Just to add a comment: The VAX ISA does have one-byte and two-byte opcodes. So relying on them as one-byte long would be wrong. And then there's a ton of addressing modes. Plus the oddity of the CASE* instructions.

This all should be working in ghidra.vax

Alas... I really would love to help here. It would be great to have something that helps to dissect machine ROMs

I'm already working on ROMs and I'd be happy to collaborate on http://ghidra-server.org/

kkaempf avatar Jun 28 '23 08:06 kkaempf

Well, I just requested an account on ghidra-server.org. Let's see.
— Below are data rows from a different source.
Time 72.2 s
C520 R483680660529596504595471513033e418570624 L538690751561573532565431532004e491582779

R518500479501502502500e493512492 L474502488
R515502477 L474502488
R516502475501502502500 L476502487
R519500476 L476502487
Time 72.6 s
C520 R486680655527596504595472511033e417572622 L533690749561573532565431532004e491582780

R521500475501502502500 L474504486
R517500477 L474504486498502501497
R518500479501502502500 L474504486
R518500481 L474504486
OTOH, as I'm a 100% newbie to Ghidra, my first step should be to get it running. Source builds seem to be not too trivial with Debian as it's missing build tools (at least in the requested version.) And then there's that one outstanding patch. Are there chances those will be merged? At least it doesn't look as if it would break anything else.

jbglaw avatar Jun 28 '23 09:06 jbglaw

Well, I just requested an account on ghidra-server.org. Let's see.

🤞🏻

OTOH, as I'm a 100% newbie to Ghidra, my first step should be to get it running. Source builds seem to be not too trivial with Debian as it's missing build tools (at least in the requested version.)

If you're not afraid of downloading binaries (like gradle) on your machine, building should be as simple as

gradle \
  -Dfile.encoding=UTF-8 \
  --project-prop finalRelease=true \
  buildNatives_linux64

This will give you a .tar file which you can extract locally and start ghidra from there.

And then there's that one outstanding patch. Are there chances those will be merged?

Ghidra (the project) is generally slow in merging outside contributions :-/

At least it doesn't look as if it would break anything else.

Certainly not. It's just exposing a value that is already tracked internally.

kkaempf avatar Jun 28 '23 11:06 kkaempf

gradle is the issue here. But I think I'll give it a try in a Docker container. Maybe wrap a script around it to have a nice receipt for getting the final tarball.

jbglaw avatar Jun 28 '23 12:06 jbglaw

So let's hope that this other PR is merged, and thereafter maybe the VAX CPU description. I'll try to get it working locally. :)

jbglaw avatar Jun 28 '23 12:06 jbglaw

Successfully built Ghidra (plain upstream sources, though with buildGhidra instead of buildNatives_linux64. The resulting ZIP file contains a working Ghidra afterwards. Next step is to pull in your patch and the VAX CPU description.

jbglaw avatar Jun 29 '23 09:06 jbglaw